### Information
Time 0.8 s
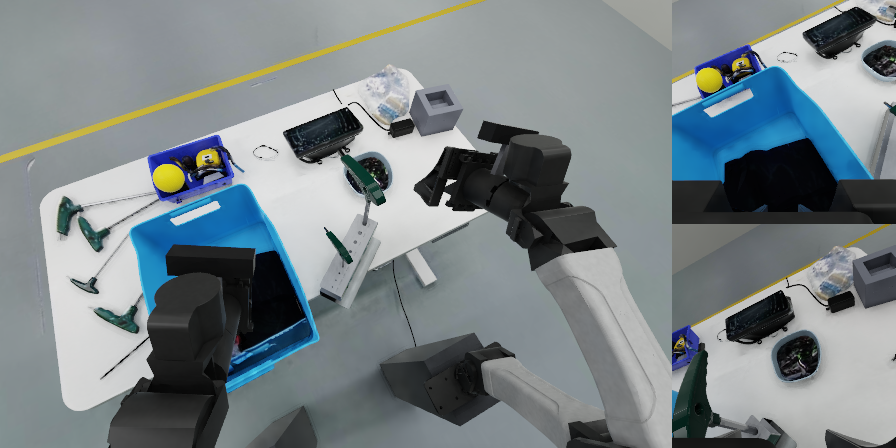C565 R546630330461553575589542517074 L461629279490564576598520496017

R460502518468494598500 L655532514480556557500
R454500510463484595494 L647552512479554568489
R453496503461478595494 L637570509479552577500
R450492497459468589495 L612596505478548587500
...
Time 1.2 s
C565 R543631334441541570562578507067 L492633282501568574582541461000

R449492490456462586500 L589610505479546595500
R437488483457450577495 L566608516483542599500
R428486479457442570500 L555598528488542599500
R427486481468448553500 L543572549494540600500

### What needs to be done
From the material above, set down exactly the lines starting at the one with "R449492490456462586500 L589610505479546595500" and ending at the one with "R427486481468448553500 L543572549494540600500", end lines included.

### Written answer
R449492490456462586500 L589610505479546595500
R437488483457450577495 L566608516483542599500
R428486479457442570500 L555598528488542599500
R427486481468448553500 L543572549494540600500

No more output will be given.